Some research indicates that missions for deep-sea mining in the 70s and ’80s may have had repercussions on the marine life in the area for decades.
“I think we therefore need to revisit questions like: where could aerobic life have begun?” said Andrew Sweetman, a professor with the Scottish Association for Marine Science in Oban, Scotland, in a news release.
The issue needed to be investigated. First, the team ascertained with certainty that any microorganisms capable of producing oxygen weren’t present. The scientists speculated that polymetallic nodules were captured in the benthic chamber. After several laboratory tests, Sweetman says, they found that the nodules act like a geobattery: They generate a small electric current (about 1 volt each) that splits water molecules into their two components, hydrogen and oxygen, in a process called electrolysis.

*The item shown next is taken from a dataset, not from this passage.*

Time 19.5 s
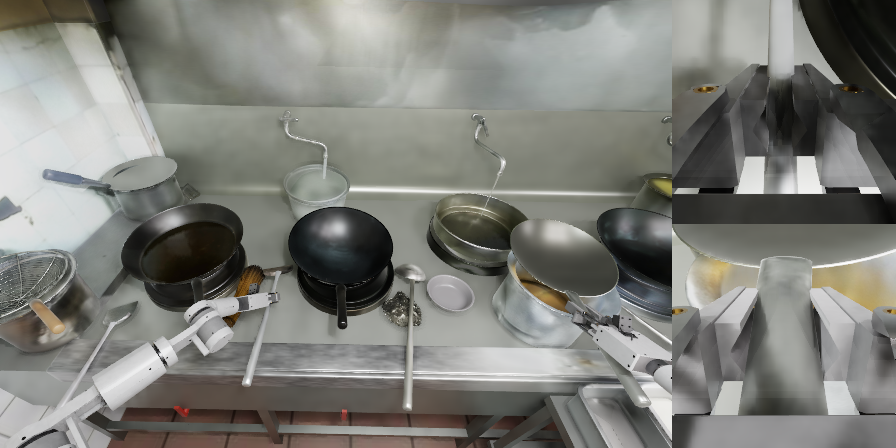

How the nodules produce oxygen, however, is not entirely clear: It’s not known what generates the electric current, whether the reaction is continuous, and crucially, whether the oxygen production is significant enough to sustain an ecosystem.
It is possible that the spark that started life on Earth was caused by the ionization of the polymetallic nodules. According to Sweetman, this is an exciting hypothesis that should be explored further. It is possible that this could happen on another world, and be a potential source of alien life.
But with many questions unanswered, some are casting doubt on the findings. The biggest criticisms have come from within the seabed-mining world: Patrick Downes of the Metals Company, a seabed-mining company that works in deep water—the same waters Sweetman studied and that partly funded Sweetman’s research—says the results are the result of oxygen contamination from outside sources, and that his company will soon produce a paper refuting the thesis put forward by Sweetman’s group.